Guyana will not change unless MR&As, who comprise a combined roughly 30% of the population, stop voting for race-based parties. It is that simple.
Unlike the staggering majority of Indians and Africans, the overwhelming majority of MR&As voters do not vote for the PNCR or the PPP/C purely or significantly out of race or ethnic considerations.
There is no deep emotional or psychological attachment to the PPP/C or the PNCR for the overwhelming majority of MR&A voters.
Considerations of race and ethnicity do not dominate the minds of most MR&A voters. In fact, MR&A voters have shown great flexibility in political choice since the 1950s.
These reasons tell us that MR&A voters are most capable to stop voting for race-based parties. That they are our greatest hope of breaking free from racialized politics in the short term.
And they must, on November 28th, to give this country a chance to break free from the shackles of fifty-plus years of ethnic politics.
The 2006 election showed that MR&A voters were already rejecting race politics and parties. Regions with high MR&A populations had lower than average voter turnouts in 2006. MR&As were a major part of the 31% that refused to vote in 2006.
The PPP/C‘s and PNCR‘s campaigns in 2011 have focused on each other and in doing so focused on traditional ethnic constituencies.
The negativity of the PPP/C‘s campaign and the outlandishness of the PNCR‘s promises are major turnoffs to many MR&A voters. MR&A voters made it clear in 2006 that they needed a new message and a new kind of politics. The PPP/C and the PNCR, locked at each other’s throats, have ignored the demands of MR&A voters for that new message and new kind of politics. T
he PPP and the PNC/APNU cannot deliver the kind of change MR&A voters’ desire. The campaigns of the PPP/C and the PNCR confirm they are not changing.
Actually, the evidence indicates they are incapable of changing. Despite their numbers, MR&As remain window dressing in the PPP/C and the PNCR while the real power lies along ethnic lines.
A case in point is the selection of Sam Hinds as the PPP/C’s PM candidate ahead of a vibrant Amerindian, Carolyn Rodrigues-Birkett.
The traditional ethnic parties see MR&A voters as political pawns who must be controlled or materially bribed to keep their votes intact.
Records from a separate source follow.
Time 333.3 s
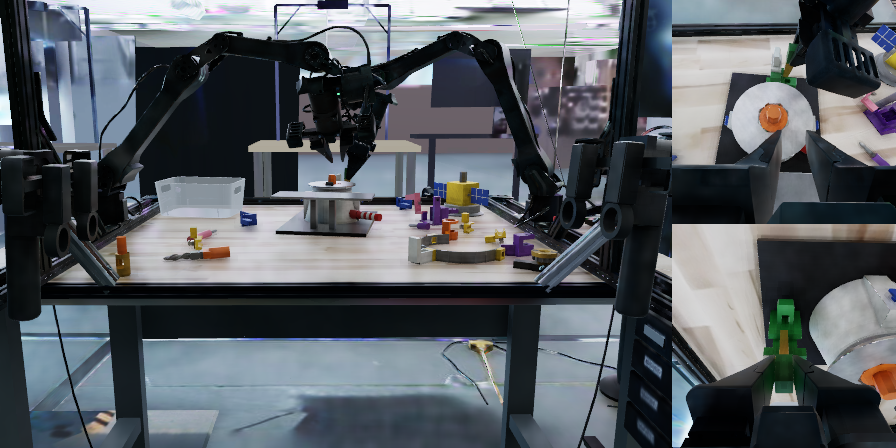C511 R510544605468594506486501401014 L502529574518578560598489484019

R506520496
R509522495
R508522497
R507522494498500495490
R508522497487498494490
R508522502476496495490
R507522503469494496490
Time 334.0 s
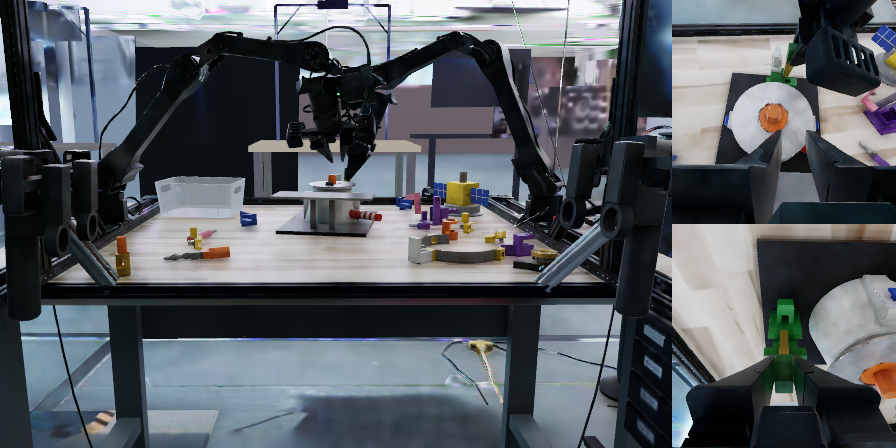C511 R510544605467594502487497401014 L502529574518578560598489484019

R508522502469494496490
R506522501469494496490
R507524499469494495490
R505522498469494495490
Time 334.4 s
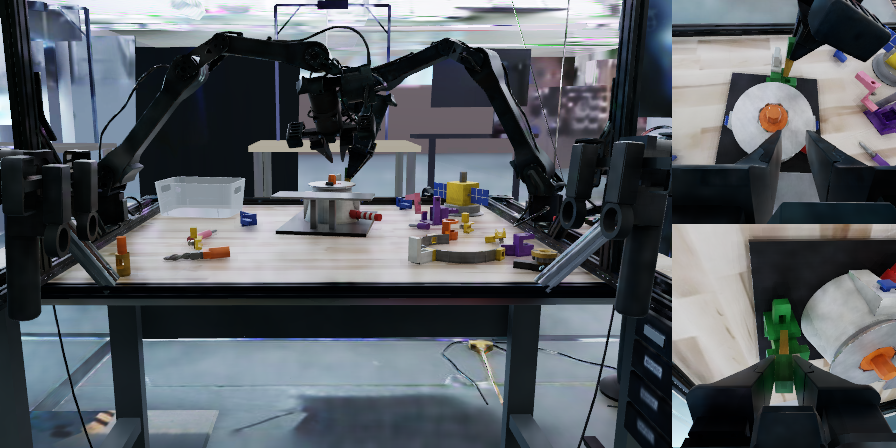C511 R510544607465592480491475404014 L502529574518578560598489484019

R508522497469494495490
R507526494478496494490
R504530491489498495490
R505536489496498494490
A classic case is the dependency syndrome the PPP/C has created in many Amerindian communities where Amerindians cannot even sneeze on their own lands without permission from some government hack. Amerindians have been politically trapped in their own lands by the PPP.
At about 30% of the entire electorate with growing populations, while the Indian and African populations steadily decline and in possession of the fastest growing percentage of young voters less connected to racial voting, MR&A voters can make that change Guyana needs to happen for a better Guyana. They can save Guyana. They hold the balance in this race voting cauldron.
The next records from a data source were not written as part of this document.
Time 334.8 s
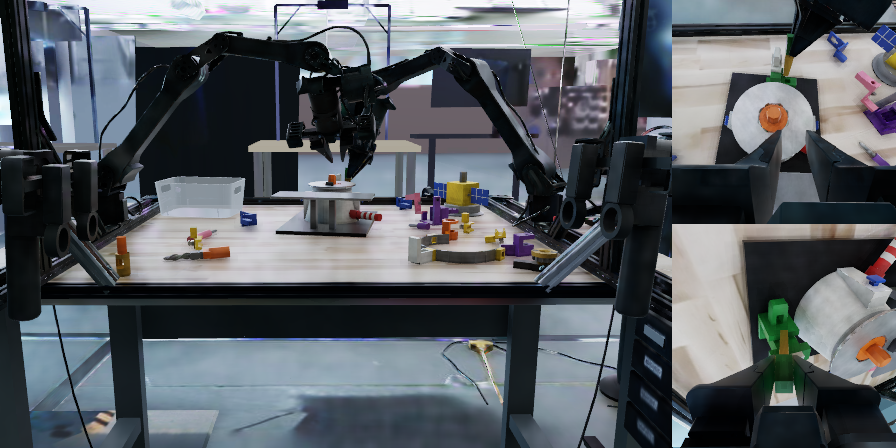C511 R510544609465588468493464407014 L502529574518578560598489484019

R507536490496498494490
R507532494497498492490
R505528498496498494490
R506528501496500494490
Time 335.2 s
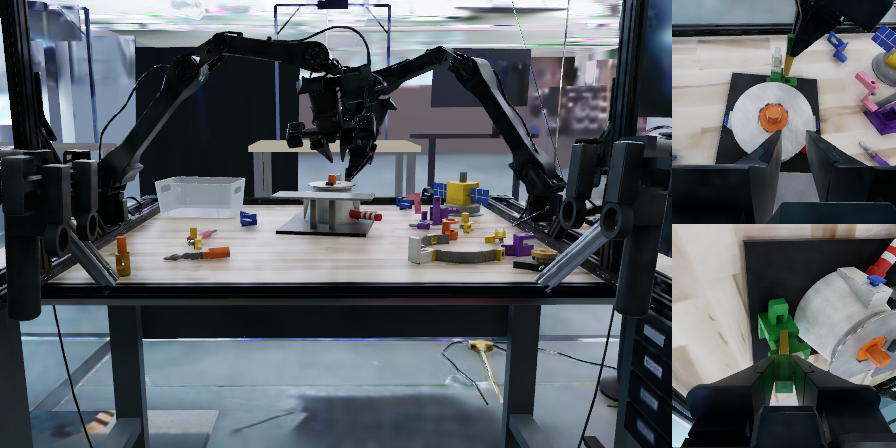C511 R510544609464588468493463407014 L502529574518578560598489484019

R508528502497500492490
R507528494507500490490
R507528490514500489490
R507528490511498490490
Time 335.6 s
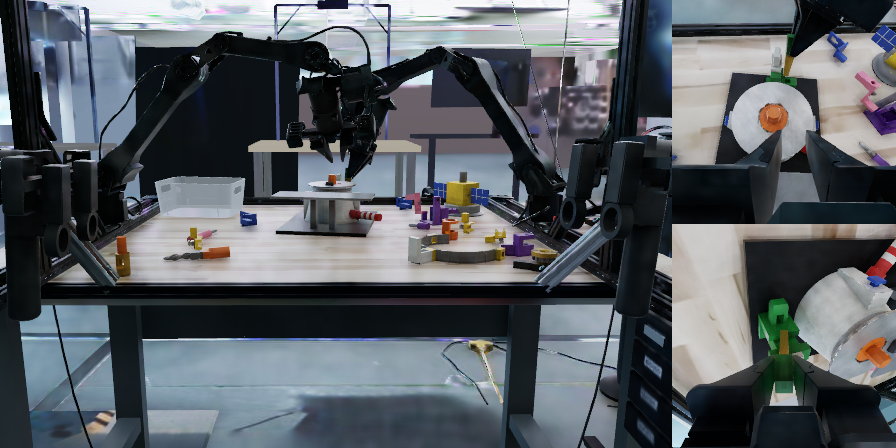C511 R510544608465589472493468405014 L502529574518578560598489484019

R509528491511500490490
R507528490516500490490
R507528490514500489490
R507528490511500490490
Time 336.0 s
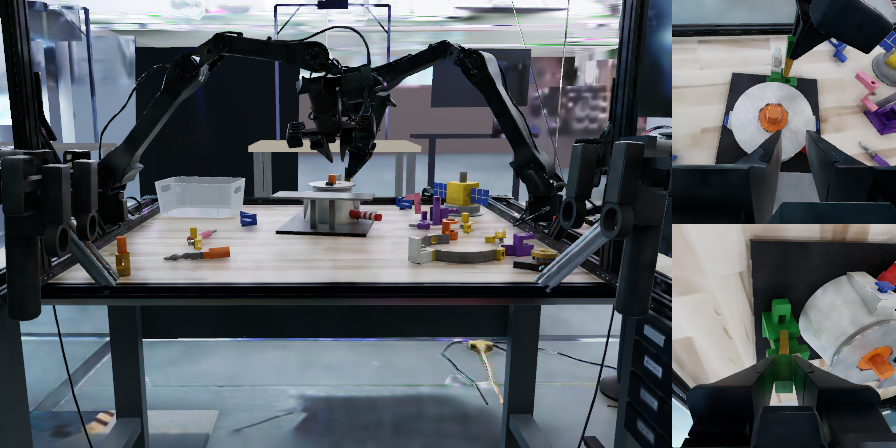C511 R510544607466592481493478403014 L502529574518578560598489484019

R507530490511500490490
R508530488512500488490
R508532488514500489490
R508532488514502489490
If they staggeringly vote for a different party other than the PPP/C or the PNCR, such as the inclusive ideology of the AFC, Guyana is politically changed forever.
That is a guarantee, a given. Demographics show that Mixed Race and Amerindian citizens will become the combined majority ethnic populations in Guyana in approximately 25 years.
Thus, MR&As voting for non-race parties is not just an act of change now. It is an act that guarantees a better future when MR&As and their children become the majority ethnic groups in a future Guyana.
A vote for change is a vote to secure a better future for themselves and their children in a Guyana 25 years from now. A MR&A vote now for the PPP/C and PNCR is to vote to get a carcass of a nation when they become the majority in 25 years. All it takes is some ink and some willpower to change fifty-plus years of racial misery and ethnic shame. Amerindians and Mixed Races don’t even have to speak about it.
They can in fact lie about it. The truth should be found in the ballot box. In a nation fixated with race and scarred by ethnic conflict, it may be up to those who have no political base, no trapped psyche, no fear-determined mindset, no history of racial segregation and strife and emotional freedom to express political liberation to change this racially-decimated political hellhole for the betterment of us all.
I hope Amerindians and Mixed Race voters do something for this nation that this country is desperately crying out for on November 28. I sincerely hope they do.